Reputation: 4521
When I use SpaCy to identify stopwords, it doesn't work if I use the en_core_web_lg
corpus, but it does work when I use en_core_web_sm
. Is this a bug, or am I doing something wrong?
import spacy
nlp = spacy.load('en_core_web_lg')
doc = nlp(u'The cat ran over the hill and to my lap')
for word in doc:
print(f' {word} | {word.is_stop}')
Result:
The | False
cat | False
ran | False
over | False
the | False
hill | False
and | False
to | False
my | False
lap | False
However, when I change this line to use the en_core_web_sm
corpus, I get different results:
nlp = spacy.load('en_core_web_sm')
The | False
cat | False
ran | False
over | True
the | True
hill | False
and | True
to | True
my | True
lap | False
Upvotes: 1
Views: 4908
Reputation: 61910
The issue you have is a documented bug.
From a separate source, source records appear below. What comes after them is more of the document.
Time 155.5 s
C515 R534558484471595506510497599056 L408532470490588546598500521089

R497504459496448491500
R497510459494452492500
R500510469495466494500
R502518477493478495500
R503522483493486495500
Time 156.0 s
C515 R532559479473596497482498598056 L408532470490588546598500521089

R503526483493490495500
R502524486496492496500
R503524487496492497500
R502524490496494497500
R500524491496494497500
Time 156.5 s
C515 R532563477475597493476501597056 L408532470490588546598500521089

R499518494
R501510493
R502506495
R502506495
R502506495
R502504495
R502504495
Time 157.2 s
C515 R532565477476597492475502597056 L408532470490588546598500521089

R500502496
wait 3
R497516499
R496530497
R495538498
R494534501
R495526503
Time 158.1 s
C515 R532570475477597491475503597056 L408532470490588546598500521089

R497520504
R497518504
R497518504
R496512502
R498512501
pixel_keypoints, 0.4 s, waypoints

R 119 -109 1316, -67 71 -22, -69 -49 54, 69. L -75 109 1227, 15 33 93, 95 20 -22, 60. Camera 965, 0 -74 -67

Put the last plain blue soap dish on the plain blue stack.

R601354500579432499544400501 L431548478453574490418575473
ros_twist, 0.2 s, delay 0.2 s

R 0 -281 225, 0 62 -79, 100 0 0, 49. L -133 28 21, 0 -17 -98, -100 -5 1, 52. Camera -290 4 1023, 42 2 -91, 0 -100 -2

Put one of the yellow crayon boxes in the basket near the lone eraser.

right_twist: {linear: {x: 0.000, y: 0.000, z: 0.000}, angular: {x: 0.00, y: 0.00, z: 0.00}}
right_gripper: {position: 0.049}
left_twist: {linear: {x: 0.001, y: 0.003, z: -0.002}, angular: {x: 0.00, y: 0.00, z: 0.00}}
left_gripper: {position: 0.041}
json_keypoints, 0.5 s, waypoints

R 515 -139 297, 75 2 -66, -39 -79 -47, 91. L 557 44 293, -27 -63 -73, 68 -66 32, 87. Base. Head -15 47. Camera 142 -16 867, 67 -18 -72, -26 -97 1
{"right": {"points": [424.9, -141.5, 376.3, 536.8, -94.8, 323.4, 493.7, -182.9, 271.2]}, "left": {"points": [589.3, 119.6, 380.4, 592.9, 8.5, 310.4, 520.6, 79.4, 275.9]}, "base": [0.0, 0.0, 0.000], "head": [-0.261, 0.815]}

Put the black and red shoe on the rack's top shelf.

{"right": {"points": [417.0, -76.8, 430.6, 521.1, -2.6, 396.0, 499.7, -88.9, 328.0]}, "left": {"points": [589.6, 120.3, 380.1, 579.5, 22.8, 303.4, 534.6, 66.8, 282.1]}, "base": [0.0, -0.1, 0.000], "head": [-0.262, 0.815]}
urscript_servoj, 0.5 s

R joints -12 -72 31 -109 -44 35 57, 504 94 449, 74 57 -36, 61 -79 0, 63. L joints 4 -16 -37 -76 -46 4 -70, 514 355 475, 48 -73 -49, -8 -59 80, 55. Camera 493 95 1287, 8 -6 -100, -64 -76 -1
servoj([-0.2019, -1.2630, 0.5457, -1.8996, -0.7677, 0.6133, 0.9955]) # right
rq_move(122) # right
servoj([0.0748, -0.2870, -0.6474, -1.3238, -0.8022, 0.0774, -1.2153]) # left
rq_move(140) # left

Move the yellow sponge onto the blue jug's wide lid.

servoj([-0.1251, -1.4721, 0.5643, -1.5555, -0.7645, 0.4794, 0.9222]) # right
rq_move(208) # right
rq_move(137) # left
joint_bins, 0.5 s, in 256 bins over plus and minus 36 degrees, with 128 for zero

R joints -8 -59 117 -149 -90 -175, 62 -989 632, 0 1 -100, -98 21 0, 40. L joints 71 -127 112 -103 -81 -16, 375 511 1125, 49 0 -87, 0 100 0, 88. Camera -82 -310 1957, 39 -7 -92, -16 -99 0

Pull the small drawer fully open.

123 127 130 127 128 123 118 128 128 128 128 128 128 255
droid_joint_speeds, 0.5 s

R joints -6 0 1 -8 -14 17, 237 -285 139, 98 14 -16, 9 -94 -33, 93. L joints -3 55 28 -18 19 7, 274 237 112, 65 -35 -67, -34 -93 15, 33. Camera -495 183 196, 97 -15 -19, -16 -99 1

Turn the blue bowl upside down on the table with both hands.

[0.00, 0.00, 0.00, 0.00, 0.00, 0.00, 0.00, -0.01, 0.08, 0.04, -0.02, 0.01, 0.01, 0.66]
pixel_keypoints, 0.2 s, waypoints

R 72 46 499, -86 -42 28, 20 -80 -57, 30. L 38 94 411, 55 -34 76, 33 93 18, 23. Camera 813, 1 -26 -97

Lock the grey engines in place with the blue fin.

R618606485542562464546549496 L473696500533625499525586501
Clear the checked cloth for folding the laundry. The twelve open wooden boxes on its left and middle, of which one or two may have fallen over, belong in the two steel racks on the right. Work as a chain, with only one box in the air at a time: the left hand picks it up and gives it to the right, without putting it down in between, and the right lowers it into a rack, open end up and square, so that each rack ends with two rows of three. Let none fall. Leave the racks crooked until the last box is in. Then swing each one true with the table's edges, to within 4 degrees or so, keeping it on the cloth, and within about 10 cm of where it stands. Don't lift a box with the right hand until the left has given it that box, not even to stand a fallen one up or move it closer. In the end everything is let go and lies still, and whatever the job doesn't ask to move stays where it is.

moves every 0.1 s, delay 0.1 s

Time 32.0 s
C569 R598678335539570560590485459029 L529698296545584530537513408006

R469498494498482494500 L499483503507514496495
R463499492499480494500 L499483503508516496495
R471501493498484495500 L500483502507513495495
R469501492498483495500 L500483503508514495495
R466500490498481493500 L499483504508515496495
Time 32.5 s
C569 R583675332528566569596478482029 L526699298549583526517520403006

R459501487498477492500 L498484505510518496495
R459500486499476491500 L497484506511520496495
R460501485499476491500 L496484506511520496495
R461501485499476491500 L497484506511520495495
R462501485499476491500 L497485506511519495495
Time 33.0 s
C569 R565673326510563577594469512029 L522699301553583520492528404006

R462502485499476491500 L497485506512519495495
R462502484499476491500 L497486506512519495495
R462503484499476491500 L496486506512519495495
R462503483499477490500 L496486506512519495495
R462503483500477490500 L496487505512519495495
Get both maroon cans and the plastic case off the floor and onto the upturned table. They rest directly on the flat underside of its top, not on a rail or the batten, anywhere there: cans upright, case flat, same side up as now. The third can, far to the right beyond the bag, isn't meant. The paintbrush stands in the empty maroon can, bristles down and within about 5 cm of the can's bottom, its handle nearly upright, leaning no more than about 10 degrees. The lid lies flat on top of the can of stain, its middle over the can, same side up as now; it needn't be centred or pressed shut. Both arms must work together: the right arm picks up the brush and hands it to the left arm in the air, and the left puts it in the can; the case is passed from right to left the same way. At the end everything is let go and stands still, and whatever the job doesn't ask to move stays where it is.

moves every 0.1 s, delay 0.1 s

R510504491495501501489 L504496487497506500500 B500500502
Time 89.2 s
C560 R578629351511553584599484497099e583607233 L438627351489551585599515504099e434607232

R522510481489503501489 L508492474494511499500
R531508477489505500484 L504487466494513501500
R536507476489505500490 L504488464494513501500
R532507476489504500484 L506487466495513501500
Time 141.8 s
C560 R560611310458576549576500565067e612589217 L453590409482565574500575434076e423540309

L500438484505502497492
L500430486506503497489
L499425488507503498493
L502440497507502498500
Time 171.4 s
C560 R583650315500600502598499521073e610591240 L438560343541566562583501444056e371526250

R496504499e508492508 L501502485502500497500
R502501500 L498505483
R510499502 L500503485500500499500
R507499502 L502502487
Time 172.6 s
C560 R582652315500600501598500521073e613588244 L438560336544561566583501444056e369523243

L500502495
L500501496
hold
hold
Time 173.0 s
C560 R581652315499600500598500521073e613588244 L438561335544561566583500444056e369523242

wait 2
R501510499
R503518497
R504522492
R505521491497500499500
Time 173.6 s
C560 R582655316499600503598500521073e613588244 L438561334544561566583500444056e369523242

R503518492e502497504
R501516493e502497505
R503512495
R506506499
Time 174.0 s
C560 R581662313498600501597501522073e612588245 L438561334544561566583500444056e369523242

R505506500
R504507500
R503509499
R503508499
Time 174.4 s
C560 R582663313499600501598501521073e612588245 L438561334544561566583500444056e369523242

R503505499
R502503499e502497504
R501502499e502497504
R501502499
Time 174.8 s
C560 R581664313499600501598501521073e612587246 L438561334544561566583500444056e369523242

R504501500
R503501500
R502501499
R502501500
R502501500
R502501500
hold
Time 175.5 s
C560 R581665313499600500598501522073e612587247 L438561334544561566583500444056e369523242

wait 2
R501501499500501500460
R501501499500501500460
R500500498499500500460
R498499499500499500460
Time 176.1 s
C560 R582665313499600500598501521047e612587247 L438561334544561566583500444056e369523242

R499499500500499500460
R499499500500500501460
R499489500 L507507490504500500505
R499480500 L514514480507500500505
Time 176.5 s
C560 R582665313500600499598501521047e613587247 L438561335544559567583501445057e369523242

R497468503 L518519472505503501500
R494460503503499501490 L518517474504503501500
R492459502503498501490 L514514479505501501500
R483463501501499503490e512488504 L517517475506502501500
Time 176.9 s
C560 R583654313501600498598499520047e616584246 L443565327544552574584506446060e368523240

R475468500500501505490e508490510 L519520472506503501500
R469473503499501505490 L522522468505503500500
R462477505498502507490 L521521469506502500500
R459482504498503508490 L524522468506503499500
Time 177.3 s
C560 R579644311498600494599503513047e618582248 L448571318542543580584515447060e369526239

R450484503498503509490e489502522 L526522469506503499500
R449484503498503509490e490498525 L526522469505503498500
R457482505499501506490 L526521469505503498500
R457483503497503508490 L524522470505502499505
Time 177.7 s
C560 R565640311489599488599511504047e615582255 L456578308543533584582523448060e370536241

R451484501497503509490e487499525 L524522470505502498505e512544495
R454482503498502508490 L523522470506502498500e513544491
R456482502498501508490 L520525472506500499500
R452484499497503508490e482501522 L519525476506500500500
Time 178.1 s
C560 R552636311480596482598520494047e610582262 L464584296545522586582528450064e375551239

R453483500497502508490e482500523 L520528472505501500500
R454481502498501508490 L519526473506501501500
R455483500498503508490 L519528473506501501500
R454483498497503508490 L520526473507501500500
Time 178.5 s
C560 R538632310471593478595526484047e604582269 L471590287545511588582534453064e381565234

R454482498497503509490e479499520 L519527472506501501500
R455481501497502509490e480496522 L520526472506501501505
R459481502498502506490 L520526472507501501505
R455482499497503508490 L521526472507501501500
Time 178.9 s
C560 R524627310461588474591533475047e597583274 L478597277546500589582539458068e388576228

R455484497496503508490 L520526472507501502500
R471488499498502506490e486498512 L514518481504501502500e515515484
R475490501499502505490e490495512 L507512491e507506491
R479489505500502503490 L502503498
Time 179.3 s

The suggested workaround is the following:
import spacy
from spacy.lang.en.stop_words import STOP_WORDS
nlp = spacy.load('en_core_web_lg')
for word in STOP_WORDS:
for w in (word, word[0].capitalize(), word.upper()):
lex = nlp.vocab[w]
lex.is_stop = True
doc = nlp(u'The cat ran over the hill and to my lap')
for word in doc:
print('{} | {}'.format(word, word.is_stop))
Output
The | False
cat | False
ran | False
over | True
the | True
hill | False
and | True
to | True
my | True
lap | False
Upvotes: 2
Reputation: 13106
Try from spacy.lang.en.stop_words import STOP_WORDS
, then you can explicitly check if the words are in the set
from spacy.lang.en.stop_words import STOP_WORDS
import spacy
nlp = spacy.load('en_core_web_lg')
doc = nlp(u'The cat ran over the hill and to my lap')
for word in doc:
# Have to convert Token type to String, otherwise types won't match
print(f' {word} | {str(word) in STOP_WORDS}')
Outputs the following:
The | False
cat | False
ran | False
over | True
the | True
hill | False
and | True
to | True
my | True
lap | False
Looks like a bug to me. However, this approach also gives you the flexibility of adding words to the STOP_WORDS
set, if you need to
Upvotes: 0